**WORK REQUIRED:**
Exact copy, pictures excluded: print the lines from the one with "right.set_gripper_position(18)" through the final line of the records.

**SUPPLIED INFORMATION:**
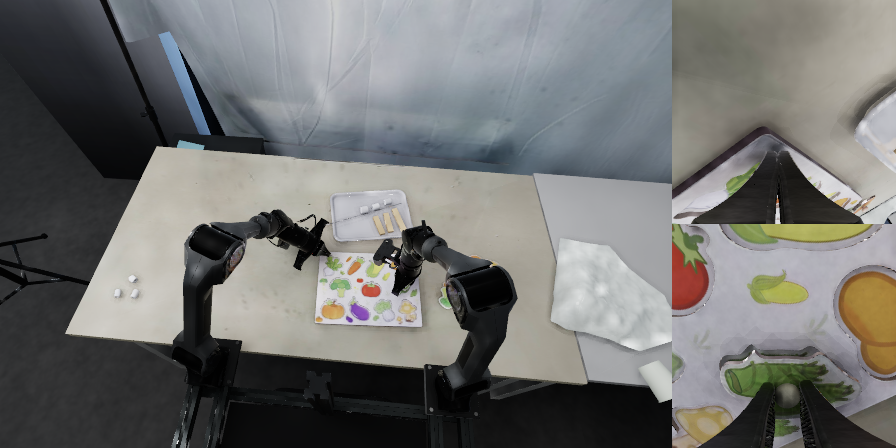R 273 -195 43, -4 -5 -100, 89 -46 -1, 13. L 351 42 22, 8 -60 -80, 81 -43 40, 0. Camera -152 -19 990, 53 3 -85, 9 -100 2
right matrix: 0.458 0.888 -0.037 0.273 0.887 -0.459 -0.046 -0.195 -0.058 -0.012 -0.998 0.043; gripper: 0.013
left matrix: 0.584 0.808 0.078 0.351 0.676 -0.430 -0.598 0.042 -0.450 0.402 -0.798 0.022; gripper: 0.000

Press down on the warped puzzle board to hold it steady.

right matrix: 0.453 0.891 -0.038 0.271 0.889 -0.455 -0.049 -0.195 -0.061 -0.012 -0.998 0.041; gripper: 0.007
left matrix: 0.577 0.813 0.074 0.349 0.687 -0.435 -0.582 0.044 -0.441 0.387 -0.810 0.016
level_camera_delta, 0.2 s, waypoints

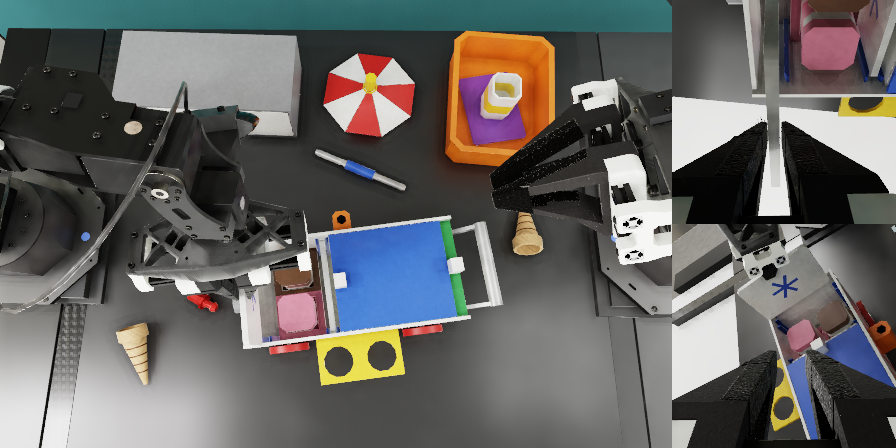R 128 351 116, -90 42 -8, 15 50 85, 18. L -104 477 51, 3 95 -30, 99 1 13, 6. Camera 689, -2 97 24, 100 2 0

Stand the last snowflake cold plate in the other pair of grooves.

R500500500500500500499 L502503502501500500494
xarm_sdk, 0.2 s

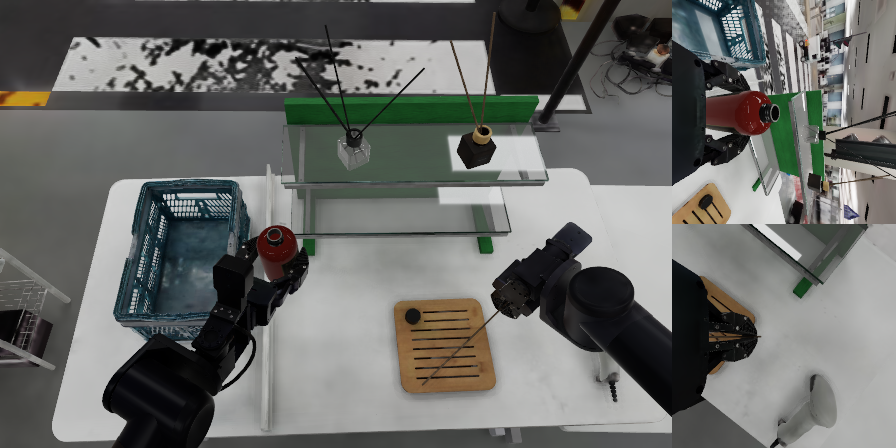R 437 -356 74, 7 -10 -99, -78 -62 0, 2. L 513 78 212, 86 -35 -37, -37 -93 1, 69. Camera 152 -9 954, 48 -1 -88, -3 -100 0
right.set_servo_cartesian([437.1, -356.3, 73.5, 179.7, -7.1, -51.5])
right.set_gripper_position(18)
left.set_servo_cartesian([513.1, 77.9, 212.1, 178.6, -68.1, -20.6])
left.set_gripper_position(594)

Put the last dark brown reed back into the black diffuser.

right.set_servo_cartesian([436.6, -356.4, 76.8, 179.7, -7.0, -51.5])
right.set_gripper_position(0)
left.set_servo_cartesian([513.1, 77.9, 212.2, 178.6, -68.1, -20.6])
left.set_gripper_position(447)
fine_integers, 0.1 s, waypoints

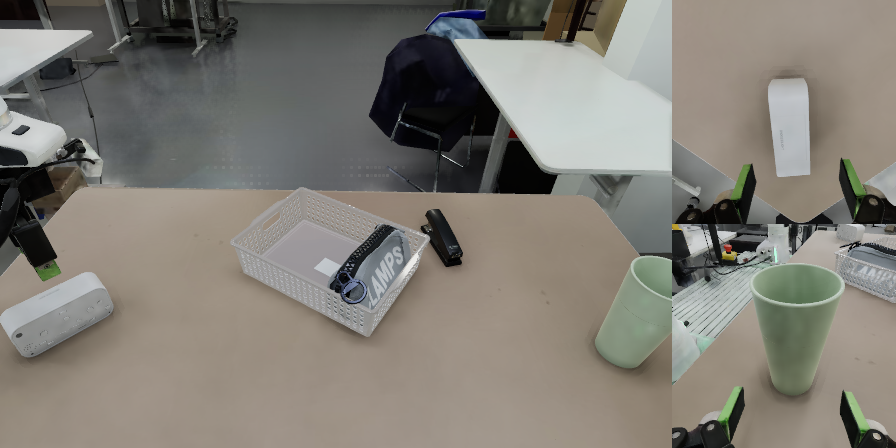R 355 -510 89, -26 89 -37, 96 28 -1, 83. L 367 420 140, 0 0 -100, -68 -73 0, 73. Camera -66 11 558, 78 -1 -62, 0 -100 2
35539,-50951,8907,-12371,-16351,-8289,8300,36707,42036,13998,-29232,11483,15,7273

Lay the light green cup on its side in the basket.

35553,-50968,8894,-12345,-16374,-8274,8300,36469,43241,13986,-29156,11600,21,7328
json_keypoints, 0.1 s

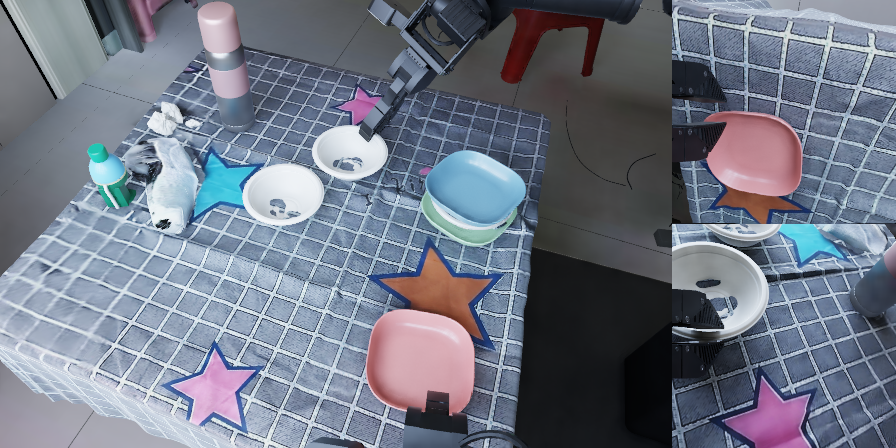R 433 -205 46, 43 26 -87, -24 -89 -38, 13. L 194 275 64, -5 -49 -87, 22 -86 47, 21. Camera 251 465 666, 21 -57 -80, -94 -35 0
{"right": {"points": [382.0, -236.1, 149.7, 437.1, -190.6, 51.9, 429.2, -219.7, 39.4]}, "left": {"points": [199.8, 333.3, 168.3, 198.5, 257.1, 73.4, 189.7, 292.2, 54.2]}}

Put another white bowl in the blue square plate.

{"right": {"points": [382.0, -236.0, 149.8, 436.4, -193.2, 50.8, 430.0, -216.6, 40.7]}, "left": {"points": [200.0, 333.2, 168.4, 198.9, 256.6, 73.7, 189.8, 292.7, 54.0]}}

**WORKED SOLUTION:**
right.set_gripper_position(18)
left.set_servo_cartesian([513.1, 77.9, 212.1, 178.6, -68.1, -20.6])
left.set_gripper_position(594)

Put the last dark brown reed back into the black diffuser.

right.set_servo_cartesian([436.6, -356.4, 76.8, 179.7, -7.0, -51.5])
right.set_gripper_position(0)
left.set_servo_cartesian([513.1, 77.9, 212.2, 178.6, -68.1, -20.6])
left.set_gripper_position(447)
fine_integers, 0.1 s, waypoints

R 355 -510 89, -26 89 -37, 96 28 -1, 83. L 367 420 140, 0 0 -100, -68 -73 0, 73. Camera -66 11 558, 78 -1 -62, 0 -100 2
35539,-50951,8907,-12371,-16351,-8289,8300,36707,42036,13998,-29232,11483,15,7273

Lay the light green cup on its side in the basket.

35553,-50968,8894,-12345,-16374,-8274,8300,36469,43241,13986,-29156,11600,21,7328
json_keypoints, 0.1 s

R 433 -205 46, 43 26 -87, -24 -89 -38, 13. L 194 275 64, -5 -49 -87, 22 -86 47, 21. Camera 251 465 666, 21 -57 -80, -94 -35 0
{"right": {"points": [382.0, -236.1, 149.7, 437.1, -190.6, 51.9, 429.2, -219.7, 39.4]}, "left": {"points": [199.8, 333.3, 168.3, 198.5, 257.1, 73.4, 189.7, 292.2, 54.2]}}

Put another white bowl in the blue square plate.

{"right": {"points": [382.0, -236.0, 149.8, 436.4, -193.2, 50.8, 430.0, -216.6, 40.7]}, "left": {"points": [200.0, 333.2, 168.4, 198.9, 256.6, 73.7, 189.8, 292.7, 54.0]}}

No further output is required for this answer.